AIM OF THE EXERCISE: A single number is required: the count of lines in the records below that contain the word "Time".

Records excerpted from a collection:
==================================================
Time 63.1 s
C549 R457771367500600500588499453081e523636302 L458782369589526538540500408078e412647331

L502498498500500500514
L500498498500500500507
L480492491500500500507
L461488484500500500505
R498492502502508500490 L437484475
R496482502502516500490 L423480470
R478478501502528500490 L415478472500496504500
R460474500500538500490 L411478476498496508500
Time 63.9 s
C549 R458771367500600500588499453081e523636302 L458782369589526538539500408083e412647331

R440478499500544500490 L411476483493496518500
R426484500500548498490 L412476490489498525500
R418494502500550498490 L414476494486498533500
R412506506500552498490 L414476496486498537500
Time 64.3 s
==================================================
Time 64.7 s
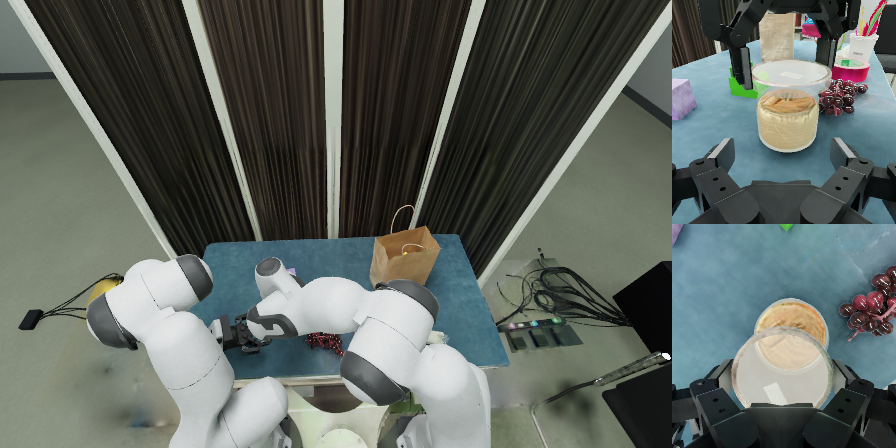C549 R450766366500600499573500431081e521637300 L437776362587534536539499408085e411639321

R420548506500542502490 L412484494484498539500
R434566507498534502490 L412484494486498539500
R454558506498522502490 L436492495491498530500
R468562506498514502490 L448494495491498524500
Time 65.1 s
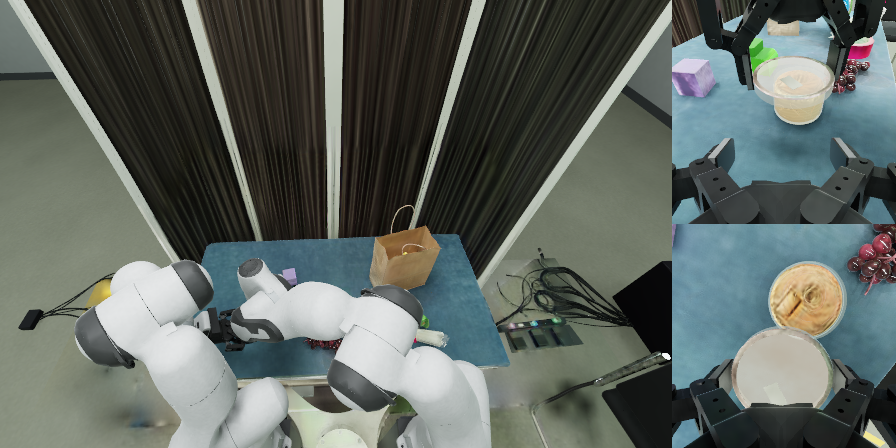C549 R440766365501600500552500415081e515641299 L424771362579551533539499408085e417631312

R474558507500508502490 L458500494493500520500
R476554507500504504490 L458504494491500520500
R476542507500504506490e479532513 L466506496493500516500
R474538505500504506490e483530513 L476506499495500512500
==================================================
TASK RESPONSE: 5